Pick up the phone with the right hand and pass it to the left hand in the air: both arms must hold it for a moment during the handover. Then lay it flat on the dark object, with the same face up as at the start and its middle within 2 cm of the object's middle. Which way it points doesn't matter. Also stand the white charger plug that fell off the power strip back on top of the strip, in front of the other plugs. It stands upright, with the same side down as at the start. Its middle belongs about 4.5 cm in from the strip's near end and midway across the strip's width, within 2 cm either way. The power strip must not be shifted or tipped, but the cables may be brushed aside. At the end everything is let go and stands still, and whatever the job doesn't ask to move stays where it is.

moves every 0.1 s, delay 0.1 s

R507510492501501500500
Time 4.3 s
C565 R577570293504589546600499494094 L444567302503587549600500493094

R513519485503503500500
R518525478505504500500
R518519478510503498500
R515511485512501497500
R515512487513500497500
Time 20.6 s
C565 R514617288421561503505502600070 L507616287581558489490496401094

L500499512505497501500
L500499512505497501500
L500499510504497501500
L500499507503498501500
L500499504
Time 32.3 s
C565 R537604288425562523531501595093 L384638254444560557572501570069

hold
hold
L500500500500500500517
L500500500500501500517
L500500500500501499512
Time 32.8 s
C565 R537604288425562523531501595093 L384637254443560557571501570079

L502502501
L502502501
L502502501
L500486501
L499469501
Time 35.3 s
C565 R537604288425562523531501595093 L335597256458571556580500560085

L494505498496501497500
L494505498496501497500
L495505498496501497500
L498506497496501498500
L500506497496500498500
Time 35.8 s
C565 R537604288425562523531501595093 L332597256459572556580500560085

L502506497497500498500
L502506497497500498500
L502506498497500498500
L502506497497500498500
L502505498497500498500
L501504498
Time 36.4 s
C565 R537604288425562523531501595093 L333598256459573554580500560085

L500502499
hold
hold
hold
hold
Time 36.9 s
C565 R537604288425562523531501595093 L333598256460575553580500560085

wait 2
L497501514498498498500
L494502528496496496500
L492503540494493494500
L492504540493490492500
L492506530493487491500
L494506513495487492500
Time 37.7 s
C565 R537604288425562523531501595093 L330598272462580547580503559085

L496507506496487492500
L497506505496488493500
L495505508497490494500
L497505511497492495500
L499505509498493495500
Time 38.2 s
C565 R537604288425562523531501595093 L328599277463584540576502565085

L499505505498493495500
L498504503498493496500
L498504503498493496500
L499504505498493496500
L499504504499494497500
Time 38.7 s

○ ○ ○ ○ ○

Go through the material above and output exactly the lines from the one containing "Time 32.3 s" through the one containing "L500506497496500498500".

Time 32.3 s
C565 R537604288425562523531501595093 L384638254444560557572501570069

hold
hold
L500500500500500500517
L500500500500501500517
L500500500500501499512
Time 32.8 s
C565 R537604288425562523531501595093 L384637254443560557571501570079

L502502501
L502502501
L502502501
L500486501
L499469501
Time 35.3 s
C565 R537604288425562523531501595093 L335597256458571556580500560085

L494505498496501497500
L494505498496501497500
L495505498496501497500
L498506497496501498500
L500506497496500498500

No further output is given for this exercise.